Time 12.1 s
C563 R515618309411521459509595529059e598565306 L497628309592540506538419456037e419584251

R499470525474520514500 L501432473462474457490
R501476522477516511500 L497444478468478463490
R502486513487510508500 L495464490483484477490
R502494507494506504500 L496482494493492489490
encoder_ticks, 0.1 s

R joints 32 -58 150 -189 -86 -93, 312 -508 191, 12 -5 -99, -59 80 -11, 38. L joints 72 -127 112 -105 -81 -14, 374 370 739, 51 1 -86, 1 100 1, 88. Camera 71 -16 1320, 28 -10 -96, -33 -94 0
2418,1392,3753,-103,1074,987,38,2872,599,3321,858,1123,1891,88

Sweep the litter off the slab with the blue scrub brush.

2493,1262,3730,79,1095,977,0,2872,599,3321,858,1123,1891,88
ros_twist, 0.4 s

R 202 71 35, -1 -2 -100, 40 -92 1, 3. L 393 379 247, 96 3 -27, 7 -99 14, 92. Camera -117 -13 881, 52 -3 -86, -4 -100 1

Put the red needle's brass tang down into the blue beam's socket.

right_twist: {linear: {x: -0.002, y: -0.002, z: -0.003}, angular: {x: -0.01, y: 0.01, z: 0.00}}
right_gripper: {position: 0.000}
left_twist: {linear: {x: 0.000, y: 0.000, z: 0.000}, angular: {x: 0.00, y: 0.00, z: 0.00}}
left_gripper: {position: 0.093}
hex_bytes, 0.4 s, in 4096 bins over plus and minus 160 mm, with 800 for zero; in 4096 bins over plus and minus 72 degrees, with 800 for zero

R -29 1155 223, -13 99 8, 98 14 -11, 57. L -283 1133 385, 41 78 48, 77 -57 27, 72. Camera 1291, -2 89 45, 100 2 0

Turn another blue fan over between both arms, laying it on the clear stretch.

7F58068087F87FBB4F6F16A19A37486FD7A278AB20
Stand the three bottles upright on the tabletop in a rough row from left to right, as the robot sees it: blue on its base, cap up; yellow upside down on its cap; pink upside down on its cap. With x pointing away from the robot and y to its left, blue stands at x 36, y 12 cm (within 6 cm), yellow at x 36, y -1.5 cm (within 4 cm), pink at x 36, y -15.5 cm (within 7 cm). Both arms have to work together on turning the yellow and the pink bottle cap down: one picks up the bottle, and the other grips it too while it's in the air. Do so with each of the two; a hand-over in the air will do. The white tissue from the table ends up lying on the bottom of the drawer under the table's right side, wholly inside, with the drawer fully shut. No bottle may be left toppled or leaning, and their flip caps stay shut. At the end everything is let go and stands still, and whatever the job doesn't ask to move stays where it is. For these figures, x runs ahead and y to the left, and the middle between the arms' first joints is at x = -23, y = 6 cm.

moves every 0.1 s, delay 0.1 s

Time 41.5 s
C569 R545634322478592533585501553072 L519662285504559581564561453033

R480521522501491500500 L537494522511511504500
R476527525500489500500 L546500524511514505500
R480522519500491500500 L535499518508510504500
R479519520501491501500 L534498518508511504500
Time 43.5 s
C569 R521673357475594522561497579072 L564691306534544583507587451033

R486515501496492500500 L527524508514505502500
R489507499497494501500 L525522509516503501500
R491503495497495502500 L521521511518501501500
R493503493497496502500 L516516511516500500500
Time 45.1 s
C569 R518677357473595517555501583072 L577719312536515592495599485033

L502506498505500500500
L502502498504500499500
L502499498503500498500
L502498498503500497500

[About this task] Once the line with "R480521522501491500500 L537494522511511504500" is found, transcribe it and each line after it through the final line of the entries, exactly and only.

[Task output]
R480521522501491500500 L537494522511511504500
R476527525500489500500 L546500524511514505500
R480522519500491500500 L535499518508510504500
R479519520501491501500 L534498518508511504500
Time 43.5 s
C569 R521673357475594522561497579072 L564691306534544583507587451033

R486515501496492500500 L527524508514505502500
R489507499497494501500 L525522509516503501500
R491503495497495502500 L521521511518501501500
R493503493497496502500 L516516511516500500500
Time 45.1 s
C569 R518677357473595517555501583072 L577719312536515592495599485033

L502506498505500500500
L502502498504500499500
L502499498503500498500
L502498498503500497500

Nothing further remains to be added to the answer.